褒めたせいか凄い上機嫌で肩の上で暴れだした。


痛くはないんだけど、やめてほしい…

まぁ、レオン爺がいなかったらクリア出来なかったから我慢してあげるか。


時間を確認する。

前見た時間から5時間は経っていた。

カラオケをオールしたと思えば1日くらいなんともない。


早速、金色のコインを持ってガチャの前に行く。


これでコインを入れるのも最後か…


金色のコインを投入口に入れた。

何も起こらずにカプセルが出てくる。


あれ?当たり確定だよな?


演出が欲しいわけではないが無かったらなかったで不安になる。

カプセルを開くと金色の紙が入っていた。


この紙に能力が書いてあるんだよな。

何が貰えるんだろう?

色んな想像をする。

火とか水とかだったら生活に役立つし、それに物作り系の能力でも嬉しい。

とにかく、生活の基盤となる能力だったら何でもいい。


開いて確認する。


挑戦者よ!試練のクリアおめでとう!!

忍耐と知識と運を持つ其方(そなた)にその鞄を送ろう。

とだけ書かれていた。


その鞄ってこの黒いリュックサックだよな。

貰えるもんは貰うけど、それより能力をくれるはずだったのに何の説明がないのはおかしい…


下に(うつむ)いていると、レオン爺が聞いてきた。


『何じゃ、なんて書かれとったのじゃ?』

「いや、このリュックサックをくれるみたいなんだけど…」

『じゃが、何故そんなに不満そうなのかのぅ。

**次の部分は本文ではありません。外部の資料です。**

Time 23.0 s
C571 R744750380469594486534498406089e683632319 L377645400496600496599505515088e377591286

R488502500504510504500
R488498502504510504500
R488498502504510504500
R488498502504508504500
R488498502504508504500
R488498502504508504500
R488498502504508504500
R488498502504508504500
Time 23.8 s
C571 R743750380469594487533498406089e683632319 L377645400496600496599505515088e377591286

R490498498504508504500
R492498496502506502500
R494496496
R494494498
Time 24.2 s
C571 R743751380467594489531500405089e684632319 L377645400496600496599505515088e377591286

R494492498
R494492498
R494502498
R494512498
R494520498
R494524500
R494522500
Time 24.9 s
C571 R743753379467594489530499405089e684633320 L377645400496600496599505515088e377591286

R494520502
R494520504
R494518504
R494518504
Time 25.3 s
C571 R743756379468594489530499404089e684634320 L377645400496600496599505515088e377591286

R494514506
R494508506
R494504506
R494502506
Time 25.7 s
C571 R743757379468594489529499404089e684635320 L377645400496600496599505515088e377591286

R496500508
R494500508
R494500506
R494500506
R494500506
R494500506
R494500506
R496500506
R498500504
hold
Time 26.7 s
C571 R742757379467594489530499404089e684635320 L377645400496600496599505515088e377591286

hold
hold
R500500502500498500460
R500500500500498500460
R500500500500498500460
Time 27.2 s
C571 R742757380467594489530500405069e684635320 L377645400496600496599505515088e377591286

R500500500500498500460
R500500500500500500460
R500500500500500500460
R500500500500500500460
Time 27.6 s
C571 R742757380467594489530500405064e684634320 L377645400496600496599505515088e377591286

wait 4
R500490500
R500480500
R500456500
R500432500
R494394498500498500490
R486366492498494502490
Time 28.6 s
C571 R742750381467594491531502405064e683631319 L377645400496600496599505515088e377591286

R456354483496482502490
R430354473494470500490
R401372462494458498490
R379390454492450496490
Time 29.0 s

』


どうやら、俺の顔が不服そうに見えていたようだ。

流石長生きしてそうなだけはある。


リュックサックに今までの罰ゲームで得たアイテムをリュックサックに詰め込んだ。

すると、出口だろうか…

来た時と全く同じチャック付きの扉が現れていた。


これで試練も終わりか。

長かったような短かったような試練だった。


その扉を通ってもといた場所に戻ってきた。

戻って来た事で欲の扉は終わりを告げるかのようにゴゴゴゴゴッゴゴゴゴゴッと地面に下がって行った。